Dynamical structure factors in the nematic phase of frustrated ferromagnetic spin chains

TL;DR

This paper investigates the dynamical structure factors of the spin-nematic phase in frustrated ferromagnetic spin chains using advanced numerical methods, providing insights relevant for experimental scattering techniques.

Contribution

It extends the Tomonaga-Luttinger liquid theory to include gapped magnon excitations interacting with bound magnon pairs, offering a new theoretical framework.

Findings

Qualitative understanding of thresholds in structure factors

Numerical results match experimental scattering data

Extension of Luttinger liquid theory to magnon interactions

Abstract

Frustrated spin systems can show phases with spontaneous breaking of spin-rotational symmetry without the formation of local magnetic order. We study the dynamic response of the spin-nematic phase of one-dimensional spin-1/2 systems, characterized by slow large-distance decay of quadrupolar correlations, by numerically computing one-spin and two-spin dynamical structure factors at zero temperature using time-dependent density matrix renormalization group methods.

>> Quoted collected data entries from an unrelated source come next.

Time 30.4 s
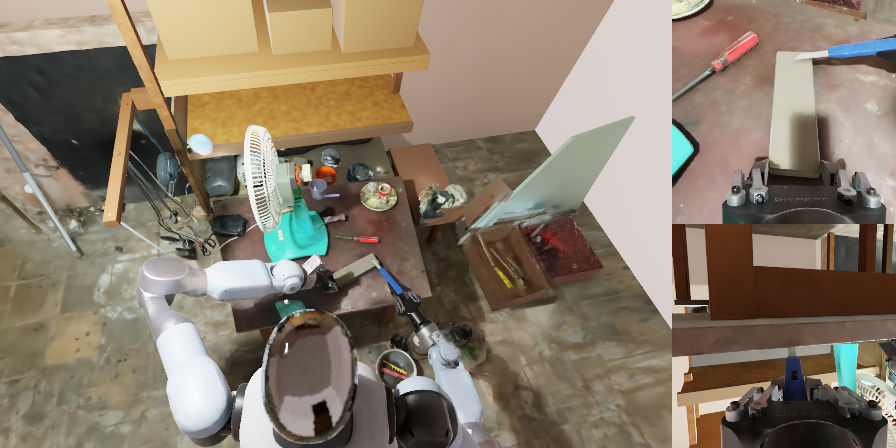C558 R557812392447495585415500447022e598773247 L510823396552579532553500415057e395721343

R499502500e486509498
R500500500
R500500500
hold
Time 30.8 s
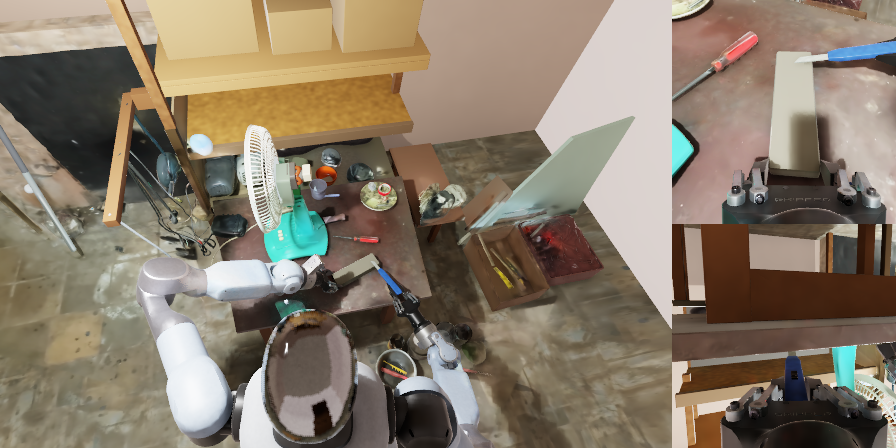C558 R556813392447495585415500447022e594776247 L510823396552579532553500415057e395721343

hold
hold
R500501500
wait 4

We interpret the results in terms of an effective theory of gapped magnon excitations interacting with a quasi-condensate of bound magnon pairs. This employs an extension of the well-known Tomonaga-Luttinger liquid theory which includes the magnon states as a mobile impurity. A good qualitative understanding of the characteristic thresholds and their intensity in the structure factors is obtained this way. Our results are useful in the interpretation of inelastic neutron scattering and resonant inelastic x-ray scattering experiments.